Menteri ESDM Bahlil Lahadalia memastikan harga Compressed Natural Gas atau CNG akan dibuat kompetitif jika nantinya dipakai sebagai pengganti LPG 3 kilogram. Ia menegaskan harga CNG tidak boleh lebih mahal dari LPG subsidi yang saat ini beredar di pasaran.

“Minimal sama,” kata Bahlil saat ditemui wartawan di Kementerian ESDM, Jakarta, Rabu (6/6/2026). Pernyataan itu menjadi sinyal bahwa pemerintah tidak hanya mendorong transisi energi, tetapi juga menjaga agar biaya energi rumah tangga tetap terjangkau.

CNG Disiapkan Sebagai Alternatif LPG

Pemerintah sedang mengembangkan CNG sebagai opsi pengganti LPG karena bahan bakunya tersedia melimpah di dalam negeri. Langkah ini ditujukan untuk mengurangi ketergantungan pada impor LPG yang selama ini masih besar.

Bahlil menjelaskan bahwa Indonesia masih mengimpor sekitar 8,6 juta ton LPG per tahun untuk memenuhi kebutuhan nasional. Nilai devisa yang keluar dari impor itu mencapai Rp 120 triliun sampai Rp 150 triliun per tahun, dan jumlahnya bisa meningkat bila harga minyak dunia naik.

Potensi Penghematan Devisa

Menurut Bahlil, pemakaian CNG bisa membantu negara menghemat devisa hingga ratusan triliun rupiah. Pemerintah juga menilai efisiensi energi menjadi alasan utama untuk mencari pengganti LPG dari sumber daya yang tersedia di dalam negeri.

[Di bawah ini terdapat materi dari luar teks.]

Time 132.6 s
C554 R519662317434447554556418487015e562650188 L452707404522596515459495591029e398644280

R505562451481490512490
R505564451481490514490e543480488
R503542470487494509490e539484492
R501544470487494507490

“Tidak ada cara lain dalam rangka efisiensi adalah kita mencari akal agar bahan baku yang ada di negara kita itu bisa dikonversi untuk mengganti LPG,” ujarnya. Dalam penjelasan itu, pemerintah juga menyoroti besarnya beban subsidi energi yang disebut berada pada kisaran Rp 80 sampai Rp 500 triliun.

Sudah Dipakai di Sektor Tertentu

Penggunaan CNG sebenarnya bukan hal baru di Indonesia karena sudah lazim dipakai di sejumlah sektor. Restoran, hotel, dan transportasi telah menggunakan CNG dengan kapasitas 12 kilogram dan 20 kilogram.

Saat ini pemerintah mendorong uji coba agar CNG bisa dikemas dalam tabung 3 kilogram seperti LPG yang dipakai masyarakat luas. Proses itu masih berjalan, sehingga harga jual akhirnya belum diumumkan secara rinci selain penegasan bahwa nilainya akan dijaga setara atau tidak melampaui LPG 3 kilogram.

Bahlil menambahkan bahwa uji coba tabung 3 kilogram menjadi tahap yang harus dituntaskan lebih dulu sebelum CNG bisa digunakan lebih luas oleh masyarakat. Dengan arah kebijakan tersebut, pemerintah menempatkan CNG bukan hanya sebagai alternatif teknis, tetapi juga sebagai bagian dari strategi mengurangi impor dan menjaga keterjangkauan energi.